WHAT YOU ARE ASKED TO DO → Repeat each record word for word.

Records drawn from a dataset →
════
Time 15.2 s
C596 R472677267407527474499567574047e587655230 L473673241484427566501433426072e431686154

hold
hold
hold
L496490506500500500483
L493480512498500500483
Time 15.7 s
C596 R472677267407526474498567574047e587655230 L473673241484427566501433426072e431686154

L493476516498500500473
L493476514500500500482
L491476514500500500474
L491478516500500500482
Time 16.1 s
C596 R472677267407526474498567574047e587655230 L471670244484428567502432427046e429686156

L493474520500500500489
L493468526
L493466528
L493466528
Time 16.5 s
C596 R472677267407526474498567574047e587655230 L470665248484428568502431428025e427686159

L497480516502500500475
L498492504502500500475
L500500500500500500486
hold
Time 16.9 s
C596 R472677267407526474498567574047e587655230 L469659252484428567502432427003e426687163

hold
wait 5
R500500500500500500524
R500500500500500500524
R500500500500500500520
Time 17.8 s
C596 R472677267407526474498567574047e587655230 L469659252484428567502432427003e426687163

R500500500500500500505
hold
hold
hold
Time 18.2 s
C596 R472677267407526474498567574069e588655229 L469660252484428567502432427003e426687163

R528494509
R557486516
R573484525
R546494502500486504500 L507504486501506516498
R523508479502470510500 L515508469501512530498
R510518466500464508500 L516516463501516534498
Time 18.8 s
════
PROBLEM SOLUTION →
Time 15.2 s
C596 R472677267407527474499567574047e587655230 L473673241484427566501433426072e431686154

hold
hold
hold
L496490506500500500483
L493480512498500500483
Time 15.7 s
C596 R472677267407526474498567574047e587655230 L473673241484427566501433426072e431686154

L493476516498500500473
L493476514500500500482
L491476514500500500474
L491478516500500500482
Time 16.1 s
C596 R472677267407526474498567574047e587655230 L471670244484428567502432427046e429686156

L493474520500500500489
L493468526
L493466528
L493466528
Time 16.5 s
C596 R472677267407526474498567574047e587655230 L470665248484428568502431428025e427686159

L497480516502500500475
L498492504502500500475
L500500500500500500486
hold
Time 16.9 s
C596 R472677267407526474498567574047e587655230 L469659252484428567502432427003e426687163

hold
wait 5
R500500500500500500524
R500500500500500500524
R500500500500500500520
Time 17.8 s
C596 R472677267407526474498567574047e587655230 L469659252484428567502432427003e426687163

R500500500500500500505
hold
hold
hold
Time 18.2 s
C596 R472677267407526474498567574069e588655229 L469660252484428567502432427003e426687163

R528494509
R557486516
R573484525
R546494502500486504500 L507504486501506516498
R523508479502470510500 L515508469501512530498
R510518466500464508500 L516516463501516534498
Time 18.8 s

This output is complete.